Я в десятом классе, третья дяди-Семина жена в командировке. Он посвящает меня в тайны марочных коньяков и твердокопченых колбас из спецраспределителя (у нас-то в ДК «Горняк» и «Московская» под кильку вместо «сучка» под рукав считалась баловством). Байки сыпались одна другой забористей – я тоже ухитрялся поспевать, ибо в ту пору еще умел наслаждаться собственной ложью, тем более в пьяном чаду, чья сласть и заключается в притуплении совести. Появлялись и исчезали какие-то плешивые друзья, возникла неведомая старуха (помоложе меня сегодняшнего), которую дядя Сема в ошеломляюще прямолинейных выражениях предложил мне оттарабанить, отчего я в ужасе замотал головой и только что не зажался, как насилуемая гимназистка, – к их обоюдному веселью. Когда бабка рассеялась в воздухе, дядя Сема извлек несколько засаленных порножурналов: «Швеция! Не разберешь, кто кого!» – и стремительно повлек меня по трехслойным живым пирогам, задерживаясь лишь на крупных планах:
– Воротник малость облез, а так песец что надо!
Или «писец»? Вдруг дядя Сема, радостно сверкая золотыми коронками, навалился на меня с игривыми щипками: «А ты на что дрочишь? Не…зди, все дрочат. А ты не пробовал дрочить наперекрест? Ты что, намного лучше, мы в ремеслухе все задрачивались до усрачки, давай научу, давай-давай, не пожалеешь!»

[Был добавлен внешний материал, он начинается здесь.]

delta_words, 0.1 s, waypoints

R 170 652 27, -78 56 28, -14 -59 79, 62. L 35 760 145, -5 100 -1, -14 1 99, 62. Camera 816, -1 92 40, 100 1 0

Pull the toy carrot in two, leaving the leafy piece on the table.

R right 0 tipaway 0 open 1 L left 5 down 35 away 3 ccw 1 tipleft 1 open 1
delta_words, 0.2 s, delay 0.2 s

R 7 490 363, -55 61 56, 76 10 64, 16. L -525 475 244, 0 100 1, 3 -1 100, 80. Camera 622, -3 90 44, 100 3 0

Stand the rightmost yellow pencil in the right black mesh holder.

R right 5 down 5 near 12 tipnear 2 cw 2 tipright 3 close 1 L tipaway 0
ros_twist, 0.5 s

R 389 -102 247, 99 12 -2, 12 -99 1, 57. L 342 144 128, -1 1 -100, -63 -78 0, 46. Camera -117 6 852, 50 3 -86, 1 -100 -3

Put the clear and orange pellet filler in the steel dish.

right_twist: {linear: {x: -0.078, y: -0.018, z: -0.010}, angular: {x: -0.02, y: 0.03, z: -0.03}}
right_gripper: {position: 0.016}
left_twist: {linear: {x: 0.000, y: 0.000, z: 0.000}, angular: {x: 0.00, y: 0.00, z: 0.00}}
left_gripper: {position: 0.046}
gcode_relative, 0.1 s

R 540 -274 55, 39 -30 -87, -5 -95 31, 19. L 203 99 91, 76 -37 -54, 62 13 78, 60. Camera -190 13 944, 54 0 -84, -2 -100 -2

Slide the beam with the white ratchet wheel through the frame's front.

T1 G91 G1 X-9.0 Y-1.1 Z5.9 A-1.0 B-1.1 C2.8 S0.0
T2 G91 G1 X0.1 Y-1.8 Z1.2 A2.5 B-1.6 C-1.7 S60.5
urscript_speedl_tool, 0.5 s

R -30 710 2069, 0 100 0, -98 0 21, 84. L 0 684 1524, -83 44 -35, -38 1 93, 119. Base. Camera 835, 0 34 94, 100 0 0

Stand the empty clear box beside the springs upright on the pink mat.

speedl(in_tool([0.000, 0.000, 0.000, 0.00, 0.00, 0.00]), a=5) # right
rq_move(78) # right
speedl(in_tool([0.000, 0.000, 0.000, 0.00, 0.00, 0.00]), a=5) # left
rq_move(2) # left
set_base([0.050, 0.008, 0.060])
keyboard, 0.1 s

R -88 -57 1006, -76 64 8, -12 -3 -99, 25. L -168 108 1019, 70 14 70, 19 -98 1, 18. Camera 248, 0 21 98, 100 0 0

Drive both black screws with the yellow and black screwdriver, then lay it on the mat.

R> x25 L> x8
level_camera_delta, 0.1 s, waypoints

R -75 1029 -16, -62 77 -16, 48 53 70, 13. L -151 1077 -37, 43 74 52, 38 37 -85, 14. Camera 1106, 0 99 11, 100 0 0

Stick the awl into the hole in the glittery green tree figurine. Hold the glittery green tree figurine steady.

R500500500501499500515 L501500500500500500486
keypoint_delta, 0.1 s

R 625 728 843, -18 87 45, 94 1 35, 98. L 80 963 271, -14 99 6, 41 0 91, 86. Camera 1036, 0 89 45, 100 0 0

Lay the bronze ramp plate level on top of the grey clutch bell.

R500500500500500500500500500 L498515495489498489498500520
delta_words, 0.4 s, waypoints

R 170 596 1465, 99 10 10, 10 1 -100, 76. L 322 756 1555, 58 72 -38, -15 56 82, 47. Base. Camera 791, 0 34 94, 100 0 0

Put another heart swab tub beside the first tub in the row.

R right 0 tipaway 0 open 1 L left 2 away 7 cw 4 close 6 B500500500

В оправдание растлителя должен сознаться, что я не проявил достаточной твердости – в сопротивлении, ибо он вскричал с восхищенным кавказским акцентом: «Х… желэзо, пока горачий!» Его небольшенького, но задиристого петушка я своей робкой дланью еле разыскал между осевшим брюхом и потрескавшимися ремнями деревянной ноги. Дело не удалось довести до конца – я едва донес до унитаза мощный порыв изысканной рвоты. Дядя Сема приговаривал надо мной одобрительно: «От души поблевать – никакой е…ли не надо», а когда я утер губы и заплаканное лицо впервые увиденной туалетной бумагой, он с хохотом показал мне фронтовую выбоину на светловолосой ягодице: «Сразу видно, куда наступал. Ты заметил? – как раз дуля вкладывается. Нет, ты вложи, вложи!»